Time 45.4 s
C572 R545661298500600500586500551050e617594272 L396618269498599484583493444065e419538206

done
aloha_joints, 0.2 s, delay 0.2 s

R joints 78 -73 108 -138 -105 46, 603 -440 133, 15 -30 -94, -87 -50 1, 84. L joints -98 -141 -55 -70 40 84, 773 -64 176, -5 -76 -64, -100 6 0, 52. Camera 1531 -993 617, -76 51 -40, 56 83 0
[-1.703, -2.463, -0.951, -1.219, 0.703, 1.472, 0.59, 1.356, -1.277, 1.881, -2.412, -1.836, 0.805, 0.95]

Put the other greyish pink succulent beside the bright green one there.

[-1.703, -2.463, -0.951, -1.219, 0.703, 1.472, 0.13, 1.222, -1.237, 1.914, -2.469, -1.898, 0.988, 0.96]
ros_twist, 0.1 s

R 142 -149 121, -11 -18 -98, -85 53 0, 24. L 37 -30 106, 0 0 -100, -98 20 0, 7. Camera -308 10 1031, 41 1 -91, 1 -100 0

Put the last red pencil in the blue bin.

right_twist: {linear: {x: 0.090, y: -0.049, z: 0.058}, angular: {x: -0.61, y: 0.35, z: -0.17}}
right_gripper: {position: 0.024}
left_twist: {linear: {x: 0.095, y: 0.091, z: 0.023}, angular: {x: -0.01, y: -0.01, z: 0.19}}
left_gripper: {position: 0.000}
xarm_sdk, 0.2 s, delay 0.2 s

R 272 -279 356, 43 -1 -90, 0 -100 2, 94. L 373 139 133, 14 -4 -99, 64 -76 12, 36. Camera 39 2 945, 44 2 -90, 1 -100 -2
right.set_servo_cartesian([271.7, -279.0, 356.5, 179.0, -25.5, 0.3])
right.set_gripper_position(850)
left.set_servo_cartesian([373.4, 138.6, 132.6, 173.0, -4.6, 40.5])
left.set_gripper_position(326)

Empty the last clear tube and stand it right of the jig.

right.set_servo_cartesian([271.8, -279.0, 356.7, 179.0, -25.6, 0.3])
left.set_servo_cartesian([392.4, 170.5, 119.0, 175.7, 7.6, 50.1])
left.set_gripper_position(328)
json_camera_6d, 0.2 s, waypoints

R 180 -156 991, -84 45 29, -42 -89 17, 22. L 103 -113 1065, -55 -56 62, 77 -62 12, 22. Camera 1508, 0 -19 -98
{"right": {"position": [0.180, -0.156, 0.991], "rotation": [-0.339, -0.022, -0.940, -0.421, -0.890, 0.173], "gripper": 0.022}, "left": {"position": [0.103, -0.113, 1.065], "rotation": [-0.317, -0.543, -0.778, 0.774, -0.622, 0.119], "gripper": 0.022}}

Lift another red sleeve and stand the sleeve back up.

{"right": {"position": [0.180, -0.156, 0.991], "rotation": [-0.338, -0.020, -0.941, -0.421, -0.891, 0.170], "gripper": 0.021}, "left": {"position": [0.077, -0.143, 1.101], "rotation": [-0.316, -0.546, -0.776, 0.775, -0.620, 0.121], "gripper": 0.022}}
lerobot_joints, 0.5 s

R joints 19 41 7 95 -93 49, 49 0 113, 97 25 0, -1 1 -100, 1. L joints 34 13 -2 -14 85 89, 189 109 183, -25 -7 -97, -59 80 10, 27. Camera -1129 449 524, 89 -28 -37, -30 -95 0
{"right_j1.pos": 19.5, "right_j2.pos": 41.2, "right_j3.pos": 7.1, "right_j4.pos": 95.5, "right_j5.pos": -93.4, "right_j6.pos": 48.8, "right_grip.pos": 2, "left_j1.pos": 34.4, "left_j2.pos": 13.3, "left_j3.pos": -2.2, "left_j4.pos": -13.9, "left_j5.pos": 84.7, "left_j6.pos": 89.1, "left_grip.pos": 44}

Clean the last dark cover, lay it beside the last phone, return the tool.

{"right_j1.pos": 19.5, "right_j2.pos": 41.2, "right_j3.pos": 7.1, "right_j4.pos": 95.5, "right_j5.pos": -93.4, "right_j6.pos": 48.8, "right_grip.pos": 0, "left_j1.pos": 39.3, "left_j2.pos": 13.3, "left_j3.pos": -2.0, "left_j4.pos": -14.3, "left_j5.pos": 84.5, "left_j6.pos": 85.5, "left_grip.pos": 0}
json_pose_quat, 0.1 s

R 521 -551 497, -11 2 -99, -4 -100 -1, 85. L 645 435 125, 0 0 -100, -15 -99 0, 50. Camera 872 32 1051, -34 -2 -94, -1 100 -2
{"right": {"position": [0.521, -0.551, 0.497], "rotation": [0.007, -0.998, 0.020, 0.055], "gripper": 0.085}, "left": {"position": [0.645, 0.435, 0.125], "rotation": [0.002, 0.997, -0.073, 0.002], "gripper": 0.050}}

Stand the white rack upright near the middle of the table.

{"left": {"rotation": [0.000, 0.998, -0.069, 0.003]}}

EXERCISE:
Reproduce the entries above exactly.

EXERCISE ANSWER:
Time 45.4 s
C572 R545661298500600500586500551050e617594272 L396618269498599484583493444065e419538206

done
aloha_joints, 0.2 s, delay 0.2 s

R joints 78 -73 108 -138 -105 46, 603 -440 133, 15 -30 -94, -87 -50 1, 84. L joints -98 -141 -55 -70 40 84, 773 -64 176, -5 -76 -64, -100 6 0, 52. Camera 1531 -993 617, -76 51 -40, 56 83 0
[-1.703, -2.463, -0.951, -1.219, 0.703, 1.472, 0.59, 1.356, -1.277, 1.881, -2.412, -1.836, 0.805, 0.95]

Put the other greyish pink succulent beside the bright green one there.

[-1.703, -2.463, -0.951, -1.219, 0.703, 1.472, 0.13, 1.222, -1.237, 1.914, -2.469, -1.898, 0.988, 0.96]
ros_twist, 0.1 s

R 142 -149 121, -11 -18 -98, -85 53 0, 24. L 37 -30 106, 0 0 -100, -98 20 0, 7. Camera -308 10 1031, 41 1 -91, 1 -100 0

Put the last red pencil in the blue bin.

right_twist: {linear: {x: 0.090, y: -0.049, z: 0.058}, angular: {x: -0.61, y: 0.35, z: -0.17}}
right_gripper: {position: 0.024}
left_twist: {linear: {x: 0.095, y: 0.091, z: 0.023}, angular: {x: -0.01, y: -0.01, z: 0.19}}
left_gripper: {position: 0.000}
xarm_sdk, 0.2 s, delay 0.2 s

R 272 -279 356, 43 -1 -90, 0 -100 2, 94. L 373 139 133, 14 -4 -99, 64 -76 12, 36. Camera 39 2 945, 44 2 -90, 1 -100 -2
right.set_servo_cartesian([271.7, -279.0, 356.5, 179.0, -25.5, 0.3])
right.set_gripper_position(850)
left.set_servo_cartesian([373.4, 138.6, 132.6, 173.0, -4.6, 40.5])
left.set_gripper_position(326)

Empty the last clear tube and stand it right of the jig.

right.set_servo_cartesian([271.8, -279.0, 356.7, 179.0, -25.6, 0.3])
left.set_servo_cartesian([392.4, 170.5, 119.0, 175.7, 7.6, 50.1])
left.set_gripper_position(328)
json_camera_6d, 0.2 s, waypoints

R 180 -156 991, -84 45 29, -42 -89 17, 22. L 103 -113 1065, -55 -56 62, 77 -62 12, 22. Camera 1508, 0 -19 -98
{"right": {"position": [0.180, -0.156, 0.991], "rotation": [-0.339, -0.022, -0.940, -0.421, -0.890, 0.173], "gripper": 0.022}, "left": {"position": [0.103, -0.113, 1.065], "rotation": [-0.317, -0.543, -0.778, 0.774, -0.622, 0.119], "gripper": 0.022}}

Lift another red sleeve and stand the sleeve back up.

{"right": {"position": [0.180, -0.156, 0.991], "rotation": [-0.338, -0.020, -0.941, -0.421, -0.891, 0.170], "gripper": 0.021}, "left": {"position": [0.077, -0.143, 1.101], "rotation": [-0.316, -0.546, -0.776, 0.775, -0.620, 0.121], "gripper": 0.022}}
lerobot_joints, 0.5 s

R joints 19 41 7 95 -93 49, 49 0 113, 97 25 0, -1 1 -100, 1. L joints 34 13 -2 -14 85 89, 189 109 183, -25 -7 -97, -59 80 10, 27. Camera -1129 449 524, 89 -28 -37, -30 -95 0
{"right_j1.pos": 19.5, "right_j2.pos": 41.2, "right_j3.pos": 7.1, "right_j4.pos": 95.5, "right_j5.pos": -93.4, "right_j6.pos": 48.8, "right_grip.pos": 2, "left_j1.pos": 34.4, "left_j2.pos": 13.3, "left_j3.pos": -2.2, "left_j4.pos": -13.9, "left_j5.pos": 84.7, "left_j6.pos": 89.1, "left_grip.pos": 44}

Clean the last dark cover, lay it beside the last phone, return the tool.

{"right_j1.pos": 19.5, "right_j2.pos": 41.2, "right_j3.pos": 7.1, "right_j4.pos": 95.5, "right_j5.pos": -93.4, "right_j6.pos": 48.8, "right_grip.pos": 0, "left_j1.pos": 39.3, "left_j2.pos": 13.3, "left_j3.pos": -2.0, "left_j4.pos": -14.3, "left_j5.pos": 84.5, "left_j6.pos": 85.5, "left_grip.pos": 0}
json_pose_quat, 0.1 s

R 521 -551 497, -11 2 -99, -4 -100 -1, 85. L 645 435 125, 0 0 -100, -15 -99 0, 50. Camera 872 32 1051, -34 -2 -94, -1 100 -2
{"right": {"position": [0.521, -0.551, 0.497], "rotation": [0.007, -0.998, 0.020, 0.055], "gripper": 0.085}, "left": {"position": [0.645, 0.435, 0.125], "rotation": [0.002, 0.997, -0.073, 0.002], "gripper": 0.050}}

Stand the white rack upright near the middle of the table.

{"left": {"rotation": [0.000, 0.998, -0.069, 0.003]}}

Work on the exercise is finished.